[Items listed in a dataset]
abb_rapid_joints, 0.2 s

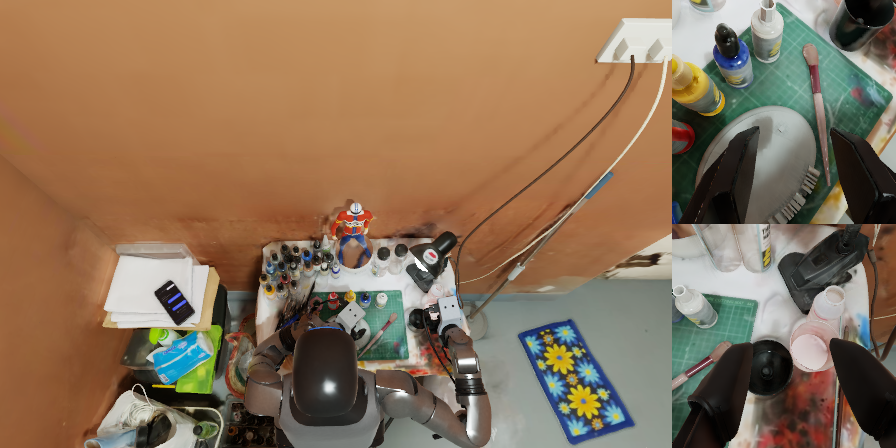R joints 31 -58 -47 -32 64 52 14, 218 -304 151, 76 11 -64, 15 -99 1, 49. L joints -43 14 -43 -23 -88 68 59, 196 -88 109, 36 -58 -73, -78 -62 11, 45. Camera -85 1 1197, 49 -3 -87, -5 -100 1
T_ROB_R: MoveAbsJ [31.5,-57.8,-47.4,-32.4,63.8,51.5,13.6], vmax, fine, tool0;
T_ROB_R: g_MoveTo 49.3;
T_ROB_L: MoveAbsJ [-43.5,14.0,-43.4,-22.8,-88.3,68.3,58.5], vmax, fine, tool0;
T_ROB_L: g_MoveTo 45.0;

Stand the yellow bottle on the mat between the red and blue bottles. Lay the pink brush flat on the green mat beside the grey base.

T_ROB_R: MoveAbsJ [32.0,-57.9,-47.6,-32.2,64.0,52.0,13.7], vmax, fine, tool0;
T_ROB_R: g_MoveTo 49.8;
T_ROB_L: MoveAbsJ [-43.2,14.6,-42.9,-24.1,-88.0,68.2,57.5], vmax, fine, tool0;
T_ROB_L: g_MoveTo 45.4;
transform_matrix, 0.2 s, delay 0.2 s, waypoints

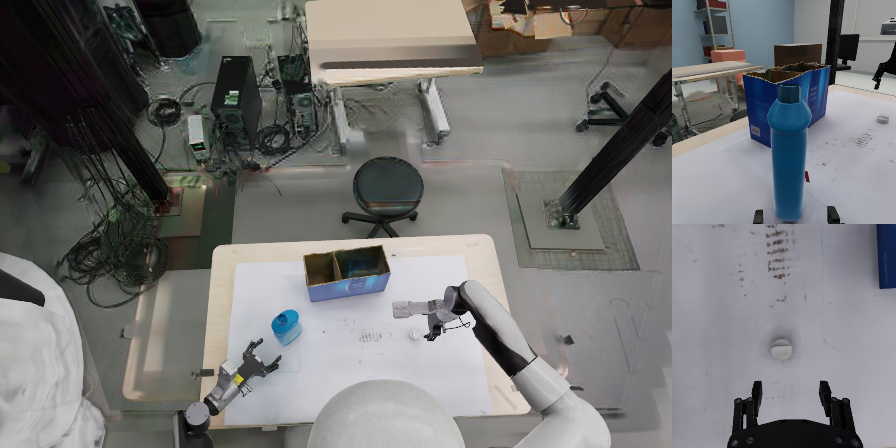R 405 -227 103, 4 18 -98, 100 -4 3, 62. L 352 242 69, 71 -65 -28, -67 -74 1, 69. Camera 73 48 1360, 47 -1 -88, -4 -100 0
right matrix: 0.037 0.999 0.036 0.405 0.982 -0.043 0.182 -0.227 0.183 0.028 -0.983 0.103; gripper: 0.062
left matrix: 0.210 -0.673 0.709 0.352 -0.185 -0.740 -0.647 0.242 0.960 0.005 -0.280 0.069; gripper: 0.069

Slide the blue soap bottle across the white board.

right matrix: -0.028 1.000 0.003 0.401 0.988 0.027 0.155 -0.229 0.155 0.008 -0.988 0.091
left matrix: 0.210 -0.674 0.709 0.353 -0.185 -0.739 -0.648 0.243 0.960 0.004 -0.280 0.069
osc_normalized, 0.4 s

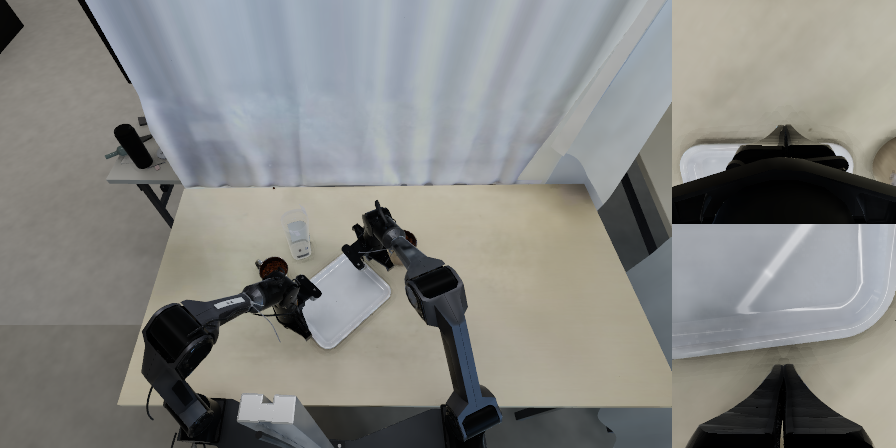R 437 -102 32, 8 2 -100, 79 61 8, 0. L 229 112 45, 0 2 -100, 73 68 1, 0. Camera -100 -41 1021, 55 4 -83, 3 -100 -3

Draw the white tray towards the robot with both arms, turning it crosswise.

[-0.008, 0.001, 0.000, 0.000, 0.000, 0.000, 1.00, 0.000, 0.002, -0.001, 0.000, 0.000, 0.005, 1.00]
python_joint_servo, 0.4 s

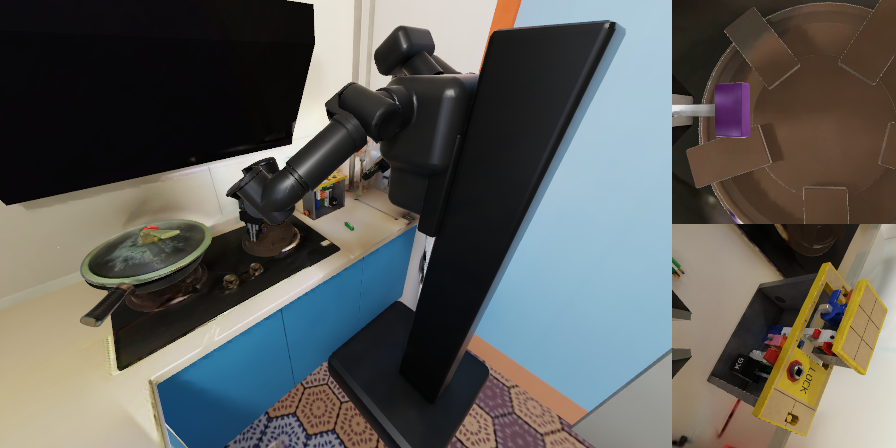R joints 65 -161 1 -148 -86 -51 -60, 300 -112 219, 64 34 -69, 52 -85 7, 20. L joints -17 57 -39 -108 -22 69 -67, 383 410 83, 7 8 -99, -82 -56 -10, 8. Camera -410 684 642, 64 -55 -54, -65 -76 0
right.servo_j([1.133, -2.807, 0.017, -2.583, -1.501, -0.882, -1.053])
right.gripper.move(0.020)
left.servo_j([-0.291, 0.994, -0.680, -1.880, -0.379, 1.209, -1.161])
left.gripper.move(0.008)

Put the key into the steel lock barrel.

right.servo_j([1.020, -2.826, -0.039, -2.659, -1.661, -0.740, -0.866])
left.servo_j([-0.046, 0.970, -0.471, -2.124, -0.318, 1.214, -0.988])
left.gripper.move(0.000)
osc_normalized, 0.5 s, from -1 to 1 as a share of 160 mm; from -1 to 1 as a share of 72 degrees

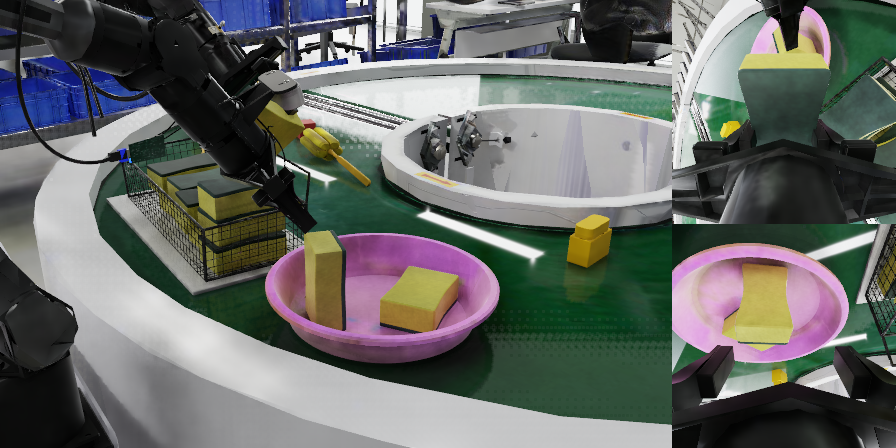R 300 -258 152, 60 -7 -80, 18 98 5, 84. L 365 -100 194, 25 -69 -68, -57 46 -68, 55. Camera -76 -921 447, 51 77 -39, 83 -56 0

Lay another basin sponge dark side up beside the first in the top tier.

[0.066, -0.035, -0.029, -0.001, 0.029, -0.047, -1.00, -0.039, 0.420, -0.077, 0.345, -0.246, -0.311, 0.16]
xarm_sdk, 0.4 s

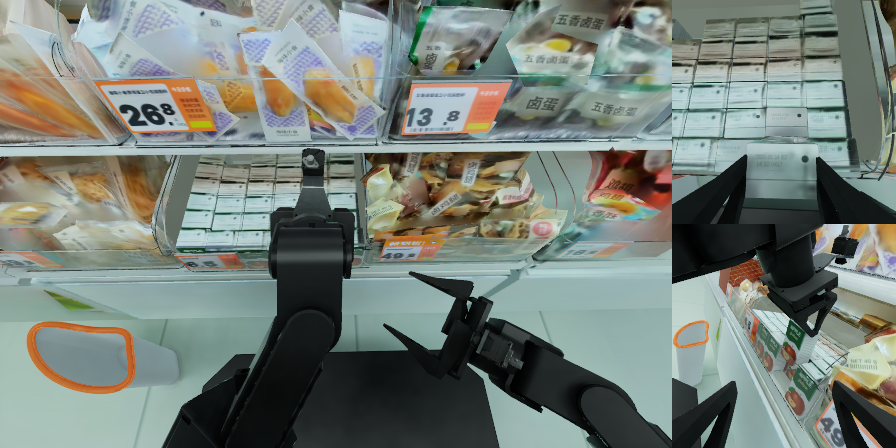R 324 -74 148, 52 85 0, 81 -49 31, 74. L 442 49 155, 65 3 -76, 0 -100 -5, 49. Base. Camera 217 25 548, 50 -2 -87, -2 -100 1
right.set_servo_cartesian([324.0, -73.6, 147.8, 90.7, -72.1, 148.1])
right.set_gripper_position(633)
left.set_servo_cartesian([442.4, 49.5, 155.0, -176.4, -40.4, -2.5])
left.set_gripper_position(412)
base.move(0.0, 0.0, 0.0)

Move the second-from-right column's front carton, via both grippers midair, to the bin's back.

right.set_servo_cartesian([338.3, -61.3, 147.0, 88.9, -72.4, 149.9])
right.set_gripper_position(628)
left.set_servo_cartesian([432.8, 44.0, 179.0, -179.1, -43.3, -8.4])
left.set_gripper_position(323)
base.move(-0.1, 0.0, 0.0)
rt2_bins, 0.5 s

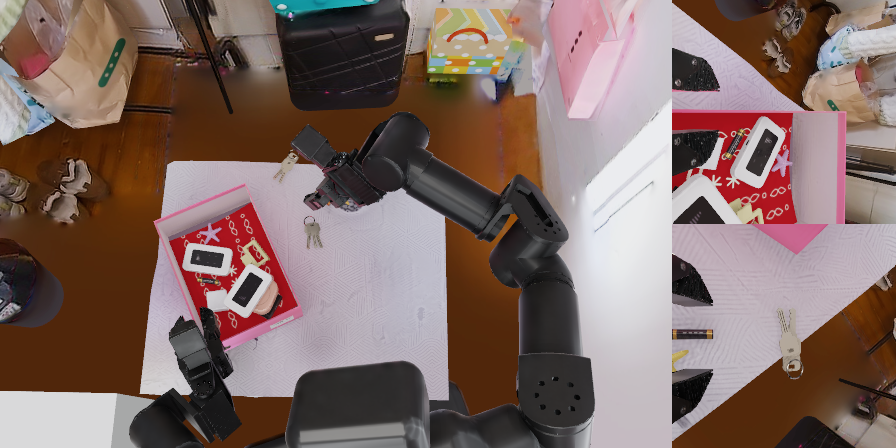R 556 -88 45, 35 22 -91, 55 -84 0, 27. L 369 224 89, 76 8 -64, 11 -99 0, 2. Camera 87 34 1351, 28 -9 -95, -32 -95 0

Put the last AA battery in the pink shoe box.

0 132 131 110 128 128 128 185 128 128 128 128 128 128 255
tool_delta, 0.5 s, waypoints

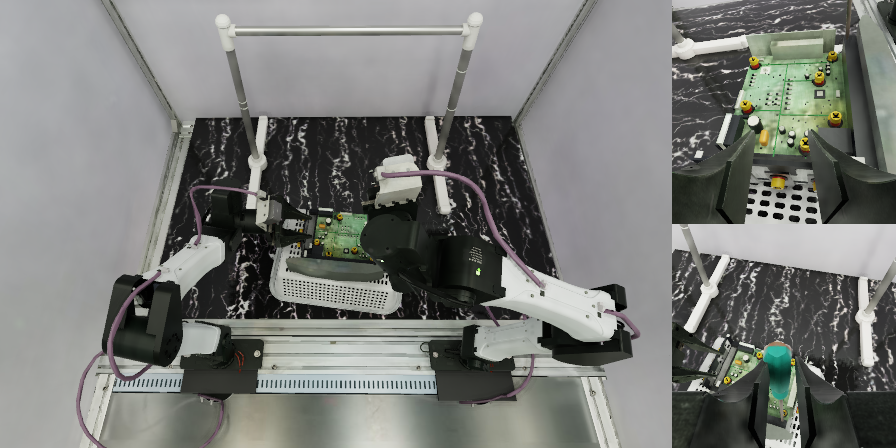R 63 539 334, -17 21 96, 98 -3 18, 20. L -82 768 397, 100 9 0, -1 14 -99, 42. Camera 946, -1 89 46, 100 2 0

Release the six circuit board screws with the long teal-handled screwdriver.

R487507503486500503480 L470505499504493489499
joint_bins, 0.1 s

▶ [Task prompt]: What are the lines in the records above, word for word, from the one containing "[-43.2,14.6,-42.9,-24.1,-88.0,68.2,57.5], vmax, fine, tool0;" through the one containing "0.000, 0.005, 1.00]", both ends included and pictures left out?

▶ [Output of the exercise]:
T_ROB_L: MoveAbsJ [-43.2,14.6,-42.9,-24.1,-88.0,68.2,57.5], vmax, fine, tool0;
T_ROB_L: g_MoveTo 45.4;
transform_matrix, 0.2 s, delay 0.2 s, waypoints

R 405 -227 103, 4 18 -98, 100 -4 3, 62. L 352 242 69, 71 -65 -28, -67 -74 1, 69. Camera 73 48 1360, 47 -1 -88, -4 -100 0
right matrix: 0.037 0.999 0.036 0.405 0.982 -0.043 0.182 -0.227 0.183 0.028 -0.983 0.103; gripper: 0.062
left matrix: 0.210 -0.673 0.709 0.352 -0.185 -0.740 -0.647 0.242 0.960 0.005 -0.280 0.069; gripper: 0.069

Slide the blue soap bottle across the white board.

right matrix: -0.028 1.000 0.003 0.401 0.988 0.027 0.155 -0.229 0.155 0.008 -0.988 0.091
left matrix: 0.210 -0.674 0.709 0.353 -0.185 -0.739 -0.648 0.243 0.960 0.004 -0.280 0.069
osc_normalized, 0.4 s

R 437 -102 32, 8 2 -100, 79 61 8, 0. L 229 112 45, 0 2 -100, 73 68 1, 0. Camera -100 -41 1021, 55 4 -83, 3 -100 -3

Draw the white tray towards the robot with both arms, turning it crosswise.

[-0.008, 0.001, 0.000, 0.000, 0.000, 0.000, 1.00, 0.000, 0.002, -0.001, 0.000, 0.000, 0.005, 1.00]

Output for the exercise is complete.